14:18 Un système tel que je vous le décris est totalement universel,
14:22 totalement égalitaire, et beaucoup plus libre,
14:24 et donc finalement il n'y a pas de raison de protester,
14:26 puisque chacun est responsable.
14:28 On voit effectivement quel projet vous voudriez esquisser, Gaspard Künig,
14:32 mais alors, Monique Cantos-Perbert, si on organise quelque chose de ce type,
14:37 est-ce que le risque, ce n'est pas d'avoir finalement une situation d'atomisation de la société,
14:42 où on a finalement tellement de solutions à la carte,
14:45 que la notion même de société est de plus en plus difficile à tenir ?
14:50 La retraite, c'est aussi un rite de passage,
14:53 le fait qu'il y ait des règles communes à tous,
14:56 c'est une manière de faire société, peut-être ?
14:59 Certainement.
15:00 Ce qui vient d'être décrit, c'est vraiment un état qu'on peut souhaiter,
15:05 au terme d'une réflexion collective sur les rapports entre l'activité, le travail,
15:09 et la façon dont les personnes, et nous en sommes loin,
15:14 vivent clairement dans une société où elles puissent être chacune responsable
15:19 de leur destin et de leur trajectoire sociale.
15:23 Si vous voulez, laissez-moi quand même dire un mot sur la situation
15:26 sur laquelle nous nous trouvons maintenant,
15:28 et éventuellement ce qui pourrait préparer le terrain pour une réflexion d'ensemble,
15:34 qui devra à un moment s'imposer,
15:36 parce qu'en effet, le travail évolue radicalement dans nos sociétés,
15:40 et la façon dont les personnes conçoivent leur vie d'activité,
15:45 en un sens très large, va devenir tout à fait différente,
15:49 avec une forte individualisation des conditions.

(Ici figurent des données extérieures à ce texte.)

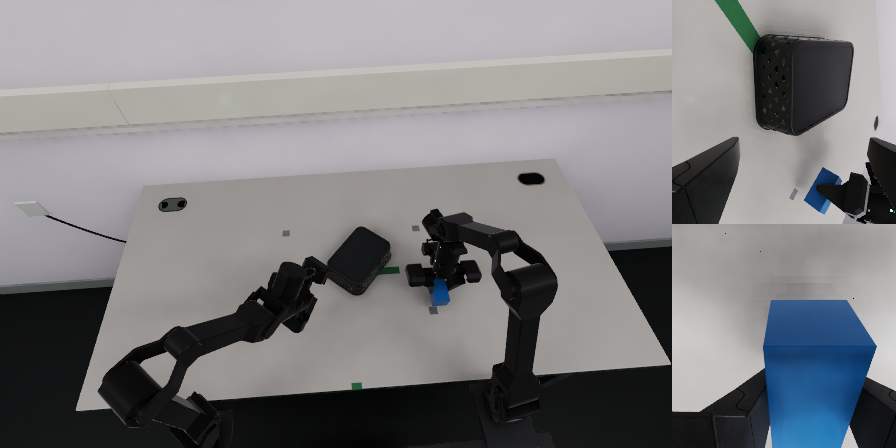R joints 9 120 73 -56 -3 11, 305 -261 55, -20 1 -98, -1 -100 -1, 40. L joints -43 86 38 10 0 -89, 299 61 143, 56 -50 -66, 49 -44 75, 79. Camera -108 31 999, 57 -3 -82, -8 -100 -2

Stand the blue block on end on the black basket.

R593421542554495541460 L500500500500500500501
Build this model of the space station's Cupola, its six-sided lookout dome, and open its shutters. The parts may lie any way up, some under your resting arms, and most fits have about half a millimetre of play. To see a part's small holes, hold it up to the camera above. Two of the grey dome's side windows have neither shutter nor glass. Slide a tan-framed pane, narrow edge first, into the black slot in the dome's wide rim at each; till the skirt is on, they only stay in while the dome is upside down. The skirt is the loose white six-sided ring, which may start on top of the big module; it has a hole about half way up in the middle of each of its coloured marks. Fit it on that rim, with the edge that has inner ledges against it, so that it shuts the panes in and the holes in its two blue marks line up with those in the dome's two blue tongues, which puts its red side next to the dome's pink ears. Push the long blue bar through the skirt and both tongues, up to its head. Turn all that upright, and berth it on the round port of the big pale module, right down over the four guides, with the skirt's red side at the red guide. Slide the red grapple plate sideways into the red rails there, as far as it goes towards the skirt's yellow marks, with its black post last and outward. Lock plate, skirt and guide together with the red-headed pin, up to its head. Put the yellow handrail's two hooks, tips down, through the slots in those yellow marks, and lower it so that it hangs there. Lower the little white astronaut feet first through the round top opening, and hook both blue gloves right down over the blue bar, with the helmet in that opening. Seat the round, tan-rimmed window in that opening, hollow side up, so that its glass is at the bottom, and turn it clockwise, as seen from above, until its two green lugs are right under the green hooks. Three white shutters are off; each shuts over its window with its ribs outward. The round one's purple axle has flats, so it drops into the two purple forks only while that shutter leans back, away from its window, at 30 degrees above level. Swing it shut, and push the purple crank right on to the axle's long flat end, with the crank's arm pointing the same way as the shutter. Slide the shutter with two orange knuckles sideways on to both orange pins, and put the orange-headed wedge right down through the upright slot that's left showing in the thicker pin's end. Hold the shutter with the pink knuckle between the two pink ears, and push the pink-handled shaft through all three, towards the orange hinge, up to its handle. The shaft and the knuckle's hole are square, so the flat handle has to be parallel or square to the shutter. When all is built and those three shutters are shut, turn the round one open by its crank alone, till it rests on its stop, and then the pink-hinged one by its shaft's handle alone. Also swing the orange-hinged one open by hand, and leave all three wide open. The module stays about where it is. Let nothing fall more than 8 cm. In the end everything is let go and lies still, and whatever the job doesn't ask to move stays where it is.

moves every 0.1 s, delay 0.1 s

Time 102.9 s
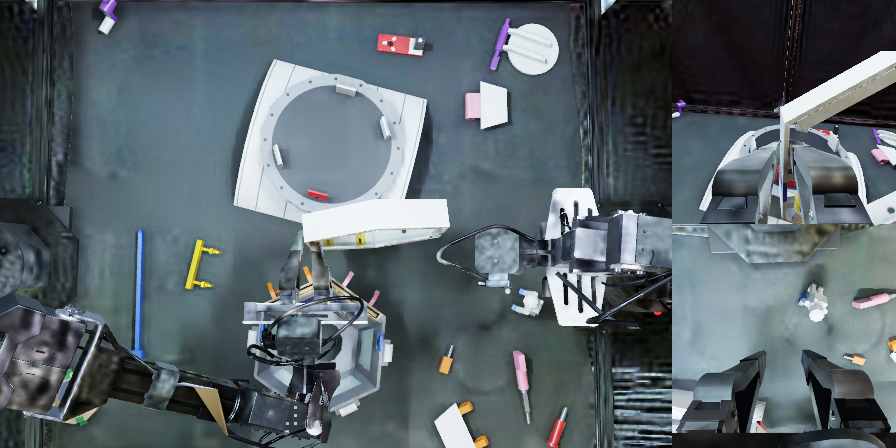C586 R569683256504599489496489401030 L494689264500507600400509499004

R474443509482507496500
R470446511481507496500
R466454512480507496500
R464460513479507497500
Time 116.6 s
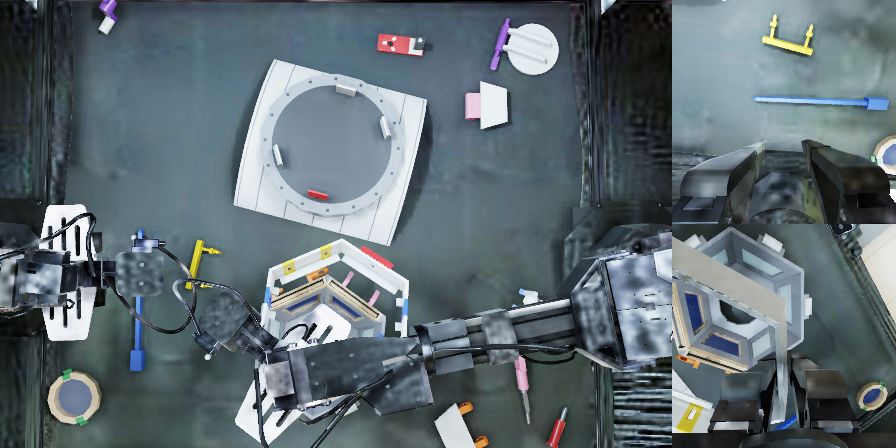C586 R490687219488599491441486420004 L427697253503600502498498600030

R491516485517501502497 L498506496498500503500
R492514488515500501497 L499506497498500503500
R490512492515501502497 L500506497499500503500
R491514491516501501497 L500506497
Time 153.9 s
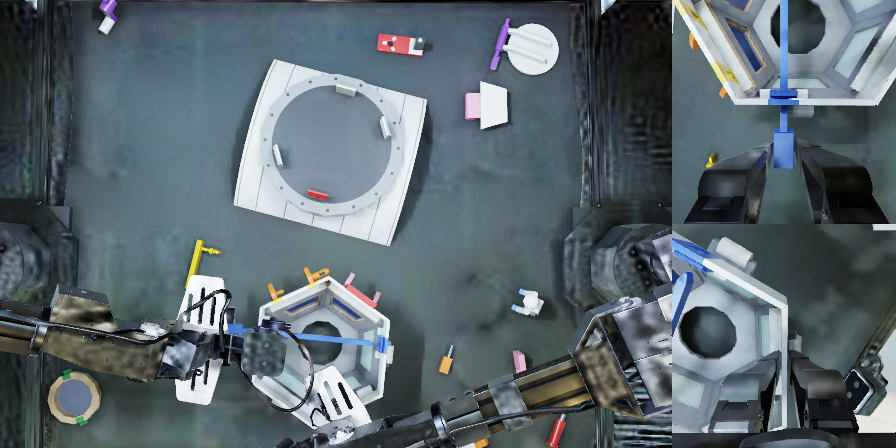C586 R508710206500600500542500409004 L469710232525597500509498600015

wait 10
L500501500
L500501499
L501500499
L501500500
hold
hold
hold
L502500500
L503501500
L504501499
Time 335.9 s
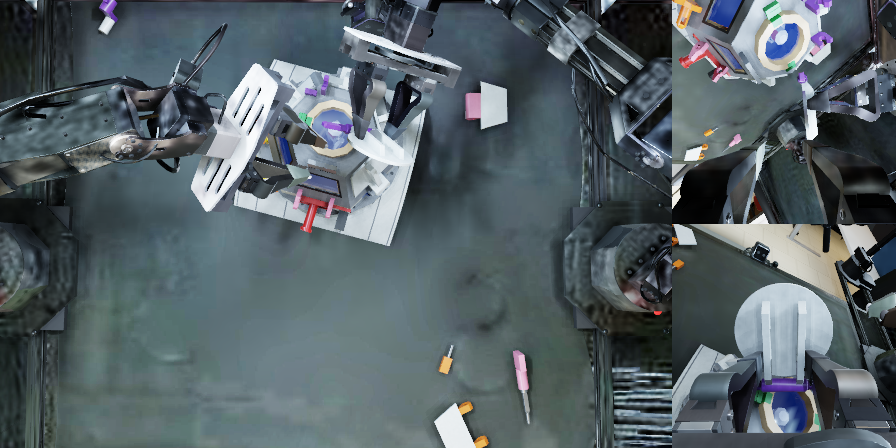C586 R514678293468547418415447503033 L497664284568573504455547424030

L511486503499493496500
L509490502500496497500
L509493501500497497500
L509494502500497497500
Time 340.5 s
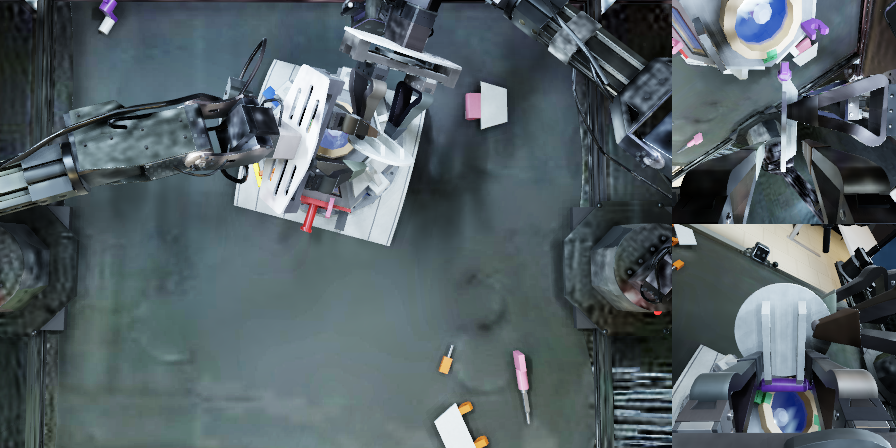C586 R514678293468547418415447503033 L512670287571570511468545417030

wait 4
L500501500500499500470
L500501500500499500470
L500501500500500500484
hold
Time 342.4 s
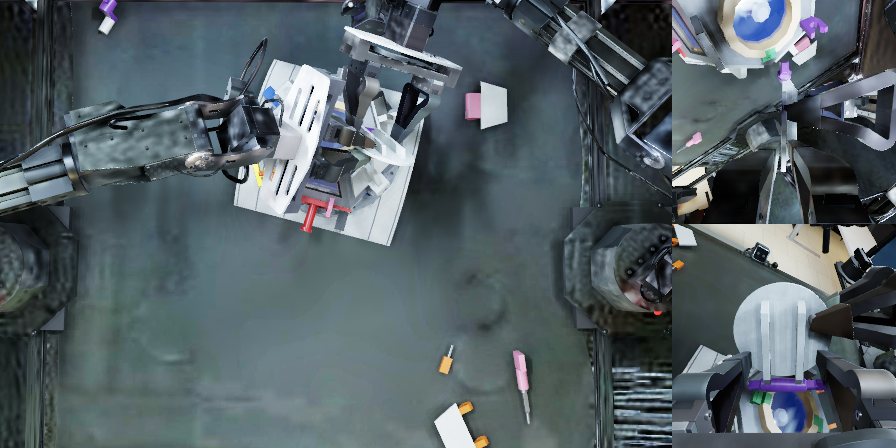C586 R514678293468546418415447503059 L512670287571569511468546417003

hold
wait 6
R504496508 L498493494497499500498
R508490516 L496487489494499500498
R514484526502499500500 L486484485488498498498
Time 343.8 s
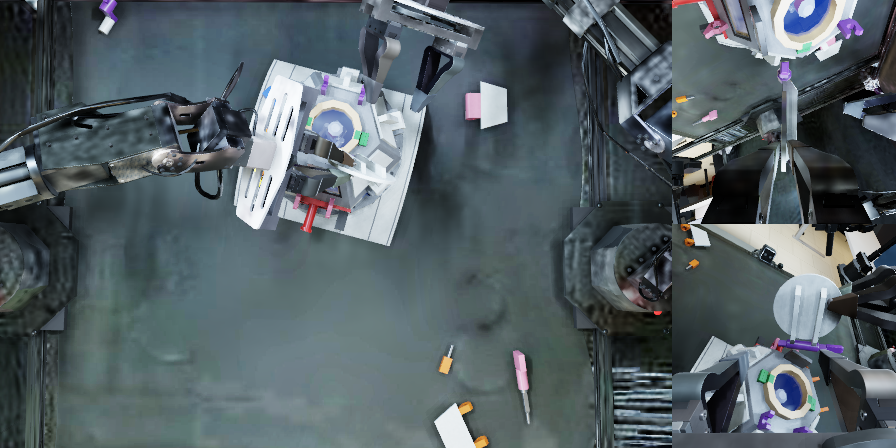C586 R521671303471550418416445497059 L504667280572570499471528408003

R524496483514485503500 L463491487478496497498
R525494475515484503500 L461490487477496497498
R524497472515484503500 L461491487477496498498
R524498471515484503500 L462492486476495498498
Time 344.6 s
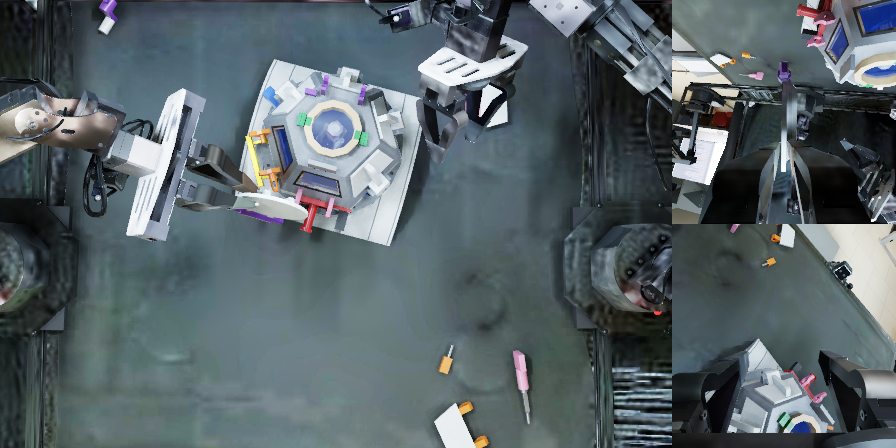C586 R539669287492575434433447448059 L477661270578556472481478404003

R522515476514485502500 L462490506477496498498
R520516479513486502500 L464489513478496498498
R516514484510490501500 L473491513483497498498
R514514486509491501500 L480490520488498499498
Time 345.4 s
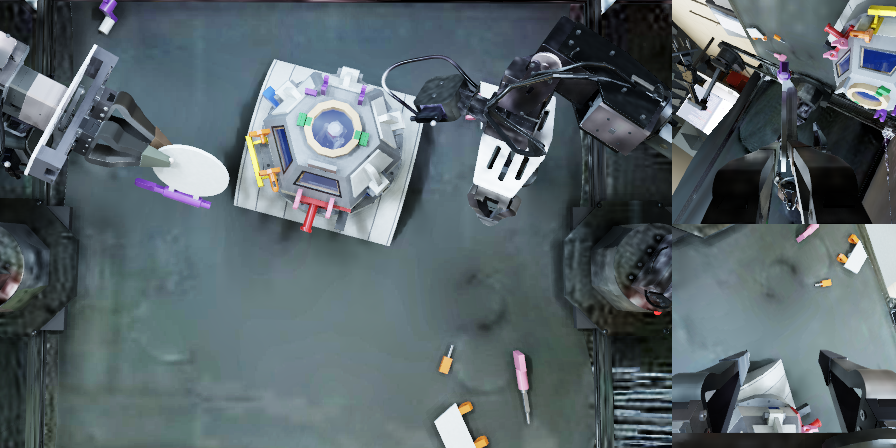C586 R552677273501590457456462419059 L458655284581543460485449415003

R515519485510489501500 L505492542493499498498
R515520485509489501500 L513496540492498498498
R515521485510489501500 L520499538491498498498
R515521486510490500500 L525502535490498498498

15:52 Pour faire le lien entre la situation actuelle et ce terme-là,
15:55 je voudrais préciser deux choses.
15:57 D'une part, nous ne pouvons pas dire, et ça c'est un véritable engagement libéral,
16:02 de façon uniforme ce que le travail doit représenter dans la vie de chacun de nous.
16:07 Pour certaines personnes, le travail est totalement essentiel,
16:10 pour d'autres, c'est une charge et c'est une obligation qui est nécessaire pour gagner sa vie.
16:16 Il y a des personnes qui ont des travaux difficiles,
16:20 et pour lesquels, il faut le dire, la vie commence au moment où elles entrent en retraite.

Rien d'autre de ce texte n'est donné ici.